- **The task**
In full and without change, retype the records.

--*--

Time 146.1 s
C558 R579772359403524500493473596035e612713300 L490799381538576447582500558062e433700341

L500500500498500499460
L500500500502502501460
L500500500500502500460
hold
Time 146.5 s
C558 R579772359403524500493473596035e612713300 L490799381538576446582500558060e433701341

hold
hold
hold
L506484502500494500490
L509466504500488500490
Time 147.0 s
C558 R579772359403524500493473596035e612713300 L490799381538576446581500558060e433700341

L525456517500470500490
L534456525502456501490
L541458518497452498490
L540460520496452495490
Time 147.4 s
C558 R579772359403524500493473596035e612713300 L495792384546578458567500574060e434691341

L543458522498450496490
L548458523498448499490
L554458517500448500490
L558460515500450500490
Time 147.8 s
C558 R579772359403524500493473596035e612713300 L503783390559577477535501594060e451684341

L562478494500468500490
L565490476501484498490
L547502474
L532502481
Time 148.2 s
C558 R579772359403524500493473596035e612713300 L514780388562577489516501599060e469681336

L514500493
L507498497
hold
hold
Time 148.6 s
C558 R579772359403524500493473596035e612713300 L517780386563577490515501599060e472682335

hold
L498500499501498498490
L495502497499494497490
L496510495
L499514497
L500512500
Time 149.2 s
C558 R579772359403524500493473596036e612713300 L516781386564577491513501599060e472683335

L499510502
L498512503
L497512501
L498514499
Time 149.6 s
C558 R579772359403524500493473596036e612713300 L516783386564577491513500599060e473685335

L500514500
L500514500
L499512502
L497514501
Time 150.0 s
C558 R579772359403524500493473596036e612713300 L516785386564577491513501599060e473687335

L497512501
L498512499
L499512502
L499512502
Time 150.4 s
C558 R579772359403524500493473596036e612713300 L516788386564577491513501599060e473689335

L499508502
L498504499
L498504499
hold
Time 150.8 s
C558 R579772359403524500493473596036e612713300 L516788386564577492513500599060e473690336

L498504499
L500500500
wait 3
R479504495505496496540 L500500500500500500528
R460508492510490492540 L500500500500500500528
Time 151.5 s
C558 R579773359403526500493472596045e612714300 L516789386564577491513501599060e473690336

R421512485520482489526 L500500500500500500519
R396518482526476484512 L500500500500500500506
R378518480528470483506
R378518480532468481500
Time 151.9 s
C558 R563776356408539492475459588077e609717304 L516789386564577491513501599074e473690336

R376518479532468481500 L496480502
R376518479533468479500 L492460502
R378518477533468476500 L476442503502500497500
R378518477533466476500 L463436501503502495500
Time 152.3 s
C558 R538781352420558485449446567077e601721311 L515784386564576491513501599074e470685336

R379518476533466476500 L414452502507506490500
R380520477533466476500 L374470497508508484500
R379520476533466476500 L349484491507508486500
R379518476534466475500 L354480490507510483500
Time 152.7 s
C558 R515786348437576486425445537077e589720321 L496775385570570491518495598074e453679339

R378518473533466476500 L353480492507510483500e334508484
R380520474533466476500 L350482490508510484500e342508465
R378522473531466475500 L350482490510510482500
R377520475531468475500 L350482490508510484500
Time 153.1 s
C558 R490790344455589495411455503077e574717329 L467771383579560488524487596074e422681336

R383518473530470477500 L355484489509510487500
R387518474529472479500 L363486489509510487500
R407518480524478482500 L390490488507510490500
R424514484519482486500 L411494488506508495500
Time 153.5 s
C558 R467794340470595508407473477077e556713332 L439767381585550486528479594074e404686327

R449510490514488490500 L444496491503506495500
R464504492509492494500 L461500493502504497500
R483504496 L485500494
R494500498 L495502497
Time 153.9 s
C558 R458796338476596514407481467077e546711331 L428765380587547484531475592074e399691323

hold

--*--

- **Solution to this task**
Time 146.1 s
C558 R579772359403524500493473596035e612713300 L490799381538576447582500558062e433700341

L500500500498500499460
L500500500502502501460
L500500500500502500460
hold
Time 146.5 s
C558 R579772359403524500493473596035e612713300 L490799381538576446582500558060e433701341

hold
hold
hold
L506484502500494500490
L509466504500488500490
Time 147.0 s
C558 R579772359403524500493473596035e612713300 L490799381538576446581500558060e433700341

L525456517500470500490
L534456525502456501490
L541458518497452498490
L540460520496452495490
Time 147.4 s
C558 R579772359403524500493473596035e612713300 L495792384546578458567500574060e434691341

L543458522498450496490
L548458523498448499490
L554458517500448500490
L558460515500450500490
Time 147.8 s
C558 R579772359403524500493473596035e612713300 L503783390559577477535501594060e451684341

L562478494500468500490
L565490476501484498490
L547502474
L532502481
Time 148.2 s
C558 R579772359403524500493473596035e612713300 L514780388562577489516501599060e469681336

L514500493
L507498497
hold
hold
Time 148.6 s
C558 R579772359403524500493473596035e612713300 L517780386563577490515501599060e472682335

hold
L498500499501498498490
L495502497499494497490
L496510495
L499514497
L500512500
Time 149.2 s
C558 R579772359403524500493473596036e612713300 L516781386564577491513501599060e472683335

L499510502
L498512503
L497512501
L498514499
Time 149.6 s
C558 R579772359403524500493473596036e612713300 L516783386564577491513500599060e473685335

L500514500
L500514500
L499512502
L497514501
Time 150.0 s
C558 R579772359403524500493473596036e612713300 L516785386564577491513501599060e473687335

L497512501
L498512499
L499512502
L499512502
Time 150.4 s
C558 R579772359403524500493473596036e612713300 L516788386564577491513501599060e473689335

L499508502
L498504499
L498504499
hold
Time 150.8 s
C558 R579772359403524500493473596036e612713300 L516788386564577492513500599060e473690336

L498504499
L500500500
wait 3
R479504495505496496540 L500500500500500500528
R460508492510490492540 L500500500500500500528
Time 151.5 s
C558 R579773359403526500493472596045e612714300 L516789386564577491513501599060e473690336

R421512485520482489526 L500500500500500500519
R396518482526476484512 L500500500500500500506
R378518480528470483506
R378518480532468481500
Time 151.9 s
C558 R563776356408539492475459588077e609717304 L516789386564577491513501599074e473690336

R376518479532468481500 L496480502
R376518479533468479500 L492460502
R378518477533468476500 L476442503502500497500
R378518477533466476500 L463436501503502495500
Time 152.3 s
C558 R538781352420558485449446567077e601721311 L515784386564576491513501599074e470685336

R379518476533466476500 L414452502507506490500
R380520477533466476500 L374470497508508484500
R379520476533466476500 L349484491507508486500
R379518476534466475500 L354480490507510483500
Time 152.7 s
C558 R515786348437576486425445537077e589720321 L496775385570570491518495598074e453679339

R378518473533466476500 L353480492507510483500e334508484
R380520474533466476500 L350482490508510484500e342508465
R378522473531466475500 L350482490510510482500
R377520475531468475500 L350482490508510484500
Time 153.1 s
C558 R490790344455589495411455503077e574717329 L467771383579560488524487596074e422681336

R383518473530470477500 L355484489509510487500
R387518474529472479500 L363486489509510487500
R407518480524478482500 L390490488507510490500
R424514484519482486500 L411494488506508495500
Time 153.5 s
C558 R467794340470595508407473477077e556713332 L439767381585550486528479594074e404686327

R449510490514488490500 L444496491503506495500
R464504492509492494500 L461500493502504497500
R483504496 L485500494
R494500498 L495502497
Time 153.9 s
C558 R458796338476596514407481467077e546711331 L428765380587547484531475592074e399691323

hold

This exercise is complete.